Thursday, March 6, 2014

Sit Down And Write!

Today I'm giving all the writers out there a pep talk combined with a stern finger wag. Yesterday a friend of mine on Twitter who is a full-time writer was contemplating the choice between a nap (it was 3 in the afternoon) or a cup of coffee. I spluttered my indignation at her. This is why people think we romance writers laze around in yoga pants eating truffles between sex scenes. This is why her own mother still wistfully talks about her getting a REAL job, even though she's a bestselling and award winning author. I was ready to jump in the car, drive to her house in Wisconsin and slap her awake. And it wasn't just bitterness that I was stuck at my day job, where they tend to frown on naps.

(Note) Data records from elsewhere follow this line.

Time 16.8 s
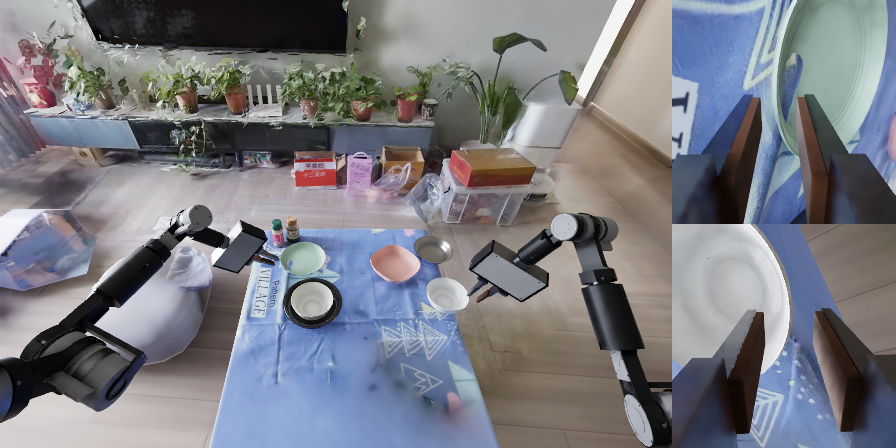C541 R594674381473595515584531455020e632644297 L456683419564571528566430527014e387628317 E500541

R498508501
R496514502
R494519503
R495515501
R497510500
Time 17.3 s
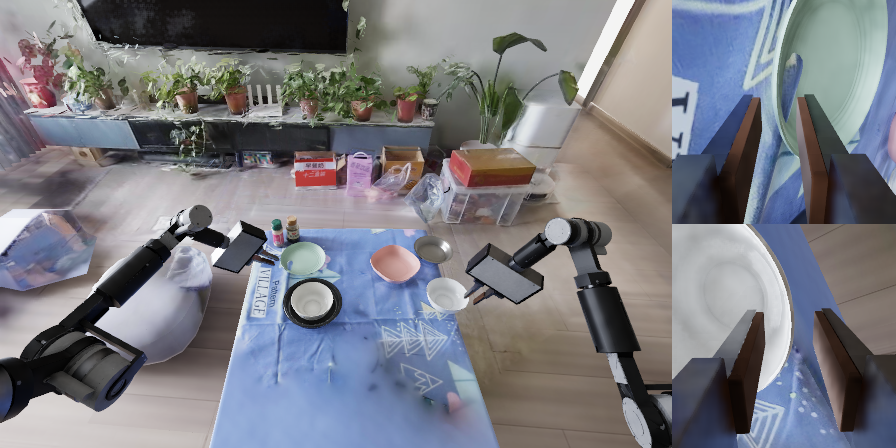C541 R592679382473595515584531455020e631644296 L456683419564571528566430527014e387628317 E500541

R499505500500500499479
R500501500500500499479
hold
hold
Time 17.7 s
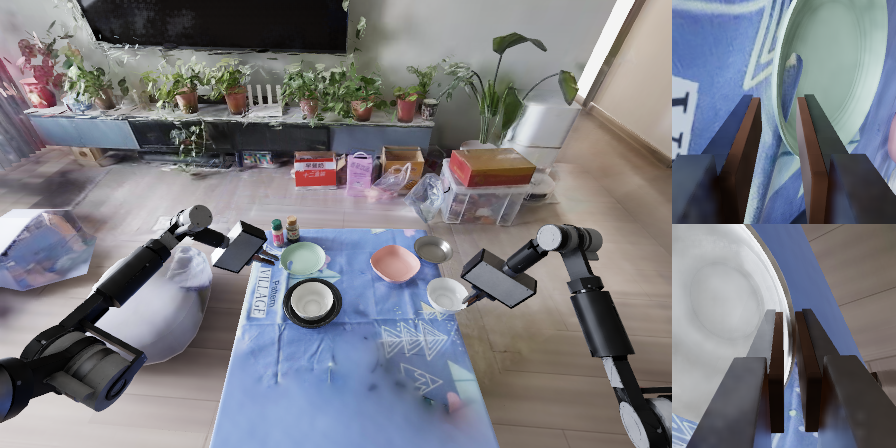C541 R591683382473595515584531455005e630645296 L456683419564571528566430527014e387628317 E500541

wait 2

It was the final straw in a rant that had been gathering steam in me for a while. Writing is a job and must be treated as's the kicker...WHETHER YOU ARE PUBLISHED YET OR NOT. Because you've got to set up the rigorous habits right now. I'm moving next week. Most of the house still needs to be packed. It'd be easy for me to skip writing at night for the next week with that as an excuse. But I won't. Because writing is my job. And there are no excuses (although be prepared for me to whine a little...or a lot...about all the packing). Yes, your child is home with the umpteenth snow day and your schedule is disrupted. Yes, you are repainting the bathroom and the whole project has escalated into two weeks of non-stop home improvement. Yes, you've got a big proposal due at the day job that requires extra hours.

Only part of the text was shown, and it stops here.